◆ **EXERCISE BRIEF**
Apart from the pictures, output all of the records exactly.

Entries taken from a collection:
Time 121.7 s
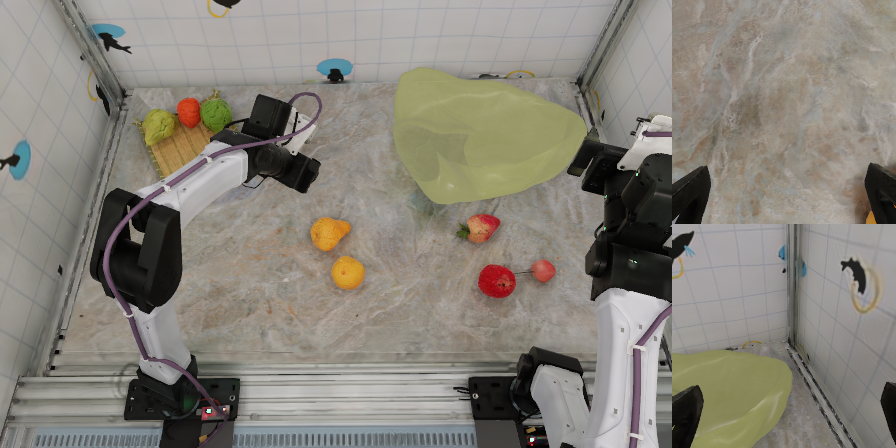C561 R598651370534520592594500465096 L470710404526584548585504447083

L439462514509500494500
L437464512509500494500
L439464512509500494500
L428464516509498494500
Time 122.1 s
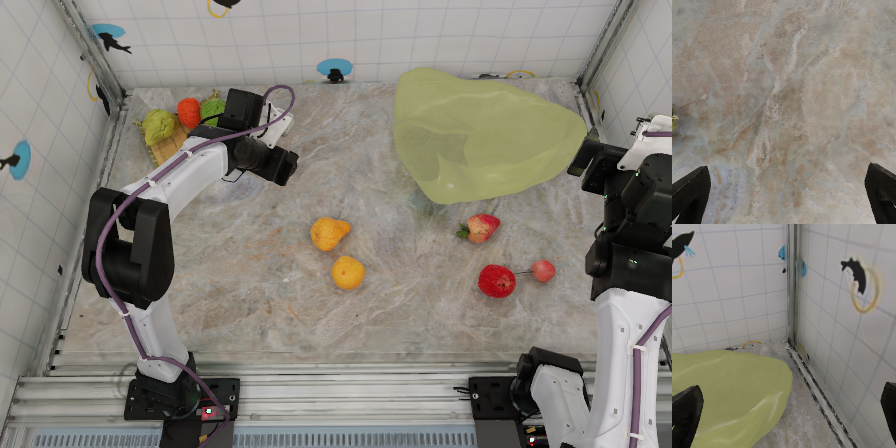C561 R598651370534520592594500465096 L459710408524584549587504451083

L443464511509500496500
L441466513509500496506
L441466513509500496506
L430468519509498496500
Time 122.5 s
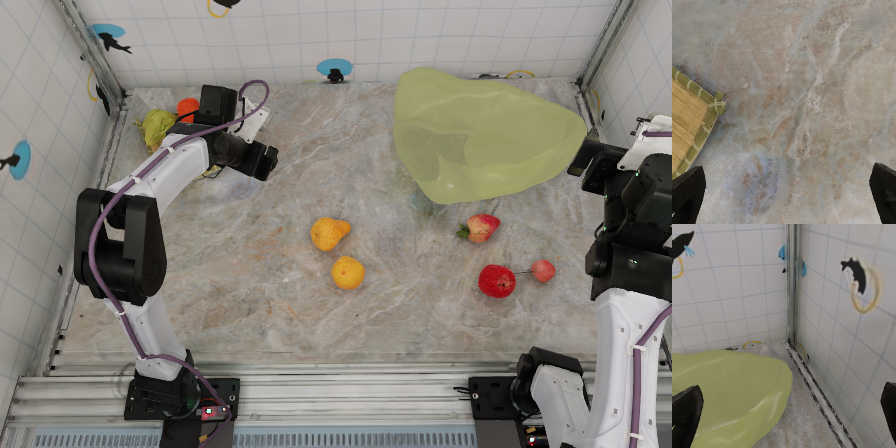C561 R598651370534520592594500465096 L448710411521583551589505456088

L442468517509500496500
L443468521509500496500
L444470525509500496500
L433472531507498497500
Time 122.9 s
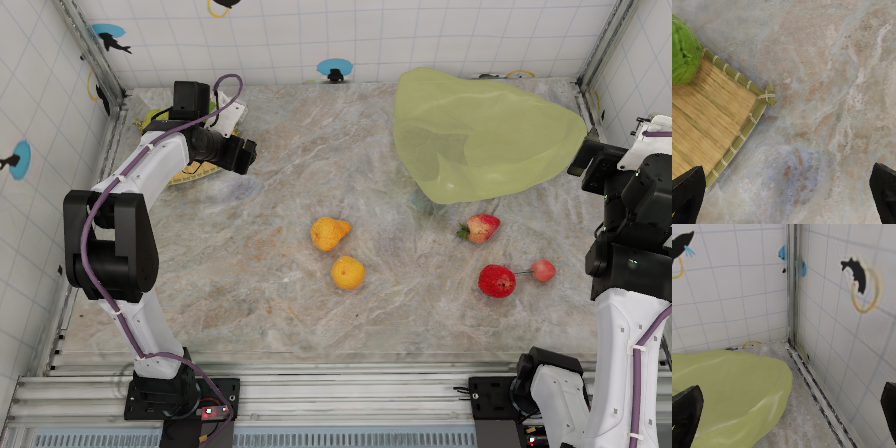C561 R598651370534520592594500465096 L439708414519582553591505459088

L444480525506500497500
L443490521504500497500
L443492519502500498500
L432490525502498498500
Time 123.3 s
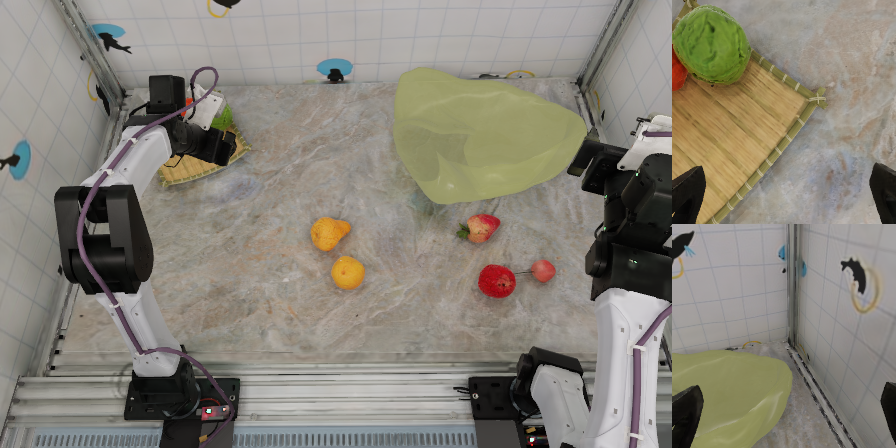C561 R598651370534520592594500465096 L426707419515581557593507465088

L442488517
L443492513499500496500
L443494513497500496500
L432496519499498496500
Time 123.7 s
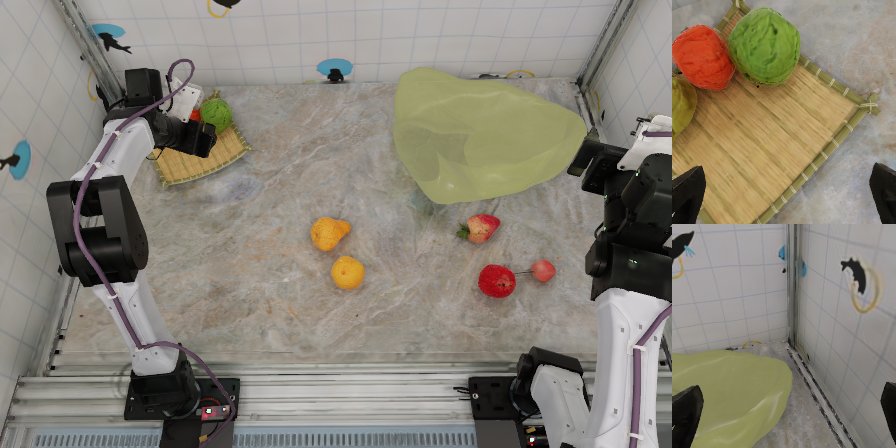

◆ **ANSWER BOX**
Time 121.7 s
C561 R598651370534520592594500465096 L470710404526584548585504447083

L439462514509500494500
L437464512509500494500
L439464512509500494500
L428464516509498494500
Time 122.1 s
C561 R598651370534520592594500465096 L459710408524584549587504451083

L443464511509500496500
L441466513509500496506
L441466513509500496506
L430468519509498496500
Time 122.5 s
C561 R598651370534520592594500465096 L448710411521583551589505456088

L442468517509500496500
L443468521509500496500
L444470525509500496500
L433472531507498497500
Time 122.9 s
C561 R598651370534520592594500465096 L439708414519582553591505459088

L444480525506500497500
L443490521504500497500
L443492519502500498500
L432490525502498498500
Time 123.3 s
C561 R598651370534520592594500465096 L426707419515581557593507465088

L442488517
L443492513499500496500
L443494513497500496500
L432496519499498496500
Time 123.7 s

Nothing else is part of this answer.